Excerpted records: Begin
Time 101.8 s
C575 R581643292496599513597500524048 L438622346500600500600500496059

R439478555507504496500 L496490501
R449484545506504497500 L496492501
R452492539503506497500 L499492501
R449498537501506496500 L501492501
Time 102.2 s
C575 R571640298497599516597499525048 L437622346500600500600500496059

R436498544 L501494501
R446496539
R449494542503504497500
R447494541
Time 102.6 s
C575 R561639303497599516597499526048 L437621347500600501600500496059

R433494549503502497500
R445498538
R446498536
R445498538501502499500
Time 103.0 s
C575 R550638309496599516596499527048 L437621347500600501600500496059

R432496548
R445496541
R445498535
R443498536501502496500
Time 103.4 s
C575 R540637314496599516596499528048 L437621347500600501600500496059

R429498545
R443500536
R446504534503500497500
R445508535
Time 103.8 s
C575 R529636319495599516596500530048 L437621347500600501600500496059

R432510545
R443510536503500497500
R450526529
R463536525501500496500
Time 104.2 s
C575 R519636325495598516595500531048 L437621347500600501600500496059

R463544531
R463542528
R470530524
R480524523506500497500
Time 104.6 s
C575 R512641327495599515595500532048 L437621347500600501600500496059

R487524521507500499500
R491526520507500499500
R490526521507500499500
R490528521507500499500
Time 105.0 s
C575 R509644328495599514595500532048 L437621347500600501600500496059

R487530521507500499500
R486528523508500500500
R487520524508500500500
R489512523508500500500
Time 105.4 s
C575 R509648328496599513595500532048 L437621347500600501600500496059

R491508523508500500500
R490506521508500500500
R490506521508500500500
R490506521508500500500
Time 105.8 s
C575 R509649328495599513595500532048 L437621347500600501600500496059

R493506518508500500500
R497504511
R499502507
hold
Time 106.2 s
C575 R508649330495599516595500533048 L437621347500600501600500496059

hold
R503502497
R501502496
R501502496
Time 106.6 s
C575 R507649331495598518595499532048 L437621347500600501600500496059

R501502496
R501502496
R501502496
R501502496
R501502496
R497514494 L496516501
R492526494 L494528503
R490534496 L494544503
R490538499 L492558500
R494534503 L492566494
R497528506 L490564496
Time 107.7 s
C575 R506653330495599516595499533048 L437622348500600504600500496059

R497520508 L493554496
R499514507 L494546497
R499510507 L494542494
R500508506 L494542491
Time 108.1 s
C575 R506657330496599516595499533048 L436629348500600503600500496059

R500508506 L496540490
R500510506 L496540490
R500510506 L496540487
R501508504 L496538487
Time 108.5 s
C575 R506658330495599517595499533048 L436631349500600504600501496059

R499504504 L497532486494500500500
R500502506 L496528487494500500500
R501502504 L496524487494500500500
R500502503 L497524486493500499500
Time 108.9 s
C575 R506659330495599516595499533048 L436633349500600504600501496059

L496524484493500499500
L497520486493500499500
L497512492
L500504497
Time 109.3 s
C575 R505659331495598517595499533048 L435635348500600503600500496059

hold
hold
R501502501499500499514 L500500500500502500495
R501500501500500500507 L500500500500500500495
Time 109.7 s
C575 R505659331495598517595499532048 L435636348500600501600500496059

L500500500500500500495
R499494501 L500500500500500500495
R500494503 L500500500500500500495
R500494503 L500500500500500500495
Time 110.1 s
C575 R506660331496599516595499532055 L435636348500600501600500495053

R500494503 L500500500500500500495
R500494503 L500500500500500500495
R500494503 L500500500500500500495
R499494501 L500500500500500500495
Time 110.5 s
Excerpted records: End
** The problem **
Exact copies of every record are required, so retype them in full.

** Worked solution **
Time 101.8 s
C575 R581643292496599513597500524048 L438622346500600500600500496059

R439478555507504496500 L496490501
R449484545506504497500 L496492501
R452492539503506497500 L499492501
R449498537501506496500 L501492501
Time 102.2 s
C575 R571640298497599516597499525048 L437622346500600500600500496059

R436498544 L501494501
R446496539
R449494542503504497500
R447494541
Time 102.6 s
C575 R561639303497599516597499526048 L437621347500600501600500496059

R433494549503502497500
R445498538
R446498536
R445498538501502499500
Time 103.0 s
C575 R550638309496599516596499527048 L437621347500600501600500496059

R432496548
R445496541
R445498535
R443498536501502496500
Time 103.4 s
C575 R540637314496599516596499528048 L437621347500600501600500496059

R429498545
R443500536
R446504534503500497500
R445508535
Time 103.8 s
C575 R529636319495599516596500530048 L437621347500600501600500496059

R432510545
R443510536503500497500
R450526529
R463536525501500496500
Time 104.2 s
C575 R519636325495598516595500531048 L437621347500600501600500496059

R463544531
R463542528
R470530524
R480524523506500497500
Time 104.6 s
C575 R512641327495599515595500532048 L437621347500600501600500496059

R487524521507500499500
R491526520507500499500
R490526521507500499500
R490528521507500499500
Time 105.0 s
C575 R509644328495599514595500532048 L437621347500600501600500496059

R487530521507500499500
R486528523508500500500
R487520524508500500500
R489512523508500500500
Time 105.4 s
C575 R509648328496599513595500532048 L437621347500600501600500496059

R491508523508500500500
R490506521508500500500
R490506521508500500500
R490506521508500500500
Time 105.8 s
C575 R509649328495599513595500532048 L437621347500600501600500496059

R493506518508500500500
R497504511
R499502507
hold
Time 106.2 s
C575 R508649330495599516595500533048 L437621347500600501600500496059

hold
R503502497
R501502496
R501502496
Time 106.6 s
C575 R507649331495598518595499532048 L437621347500600501600500496059

R501502496
R501502496
R501502496
R501502496
R501502496
R497514494 L496516501
R492526494 L494528503
R490534496 L494544503
R490538499 L492558500
R494534503 L492566494
R497528506 L490564496
Time 107.7 s
C575 R506653330495599516595499533048 L437622348500600504600500496059

R497520508 L493554496
R499514507 L494546497
R499510507 L494542494
R500508506 L494542491
Time 108.1 s
C575 R506657330496599516595499533048 L436629348500600503600500496059

R500508506 L496540490
R500510506 L496540490
R500510506 L496540487
R501508504 L496538487
Time 108.5 s
C575 R506658330495599517595499533048 L436631349500600504600501496059

R499504504 L497532486494500500500
R500502506 L496528487494500500500
R501502504 L496524487494500500500
R500502503 L497524486493500499500
Time 108.9 s
C575 R506659330495599516595499533048 L436633349500600504600501496059

L496524484493500499500
L497520486493500499500
L497512492
L500504497
Time 109.3 s
C575 R505659331495598517595499533048 L435635348500600503600500496059

hold
hold
R501502501499500499514 L500500500500502500495
R501500501500500500507 L500500500500500500495
Time 109.7 s
C575 R505659331495598517595499532048 L435636348500600501600500496059

L500500500500500500495
R499494501 L500500500500500500495
R500494503 L500500500500500500495
R500494503 L500500500500500500495
Time 110.1 s
C575 R506660331496599516595499532055 L435636348500600501600500495053

R500494503 L500500500500500500495
R500494503 L500500500500500500495
R500494503 L500500500500500500495
R499494501 L500500500500500500495
Time 110.5 s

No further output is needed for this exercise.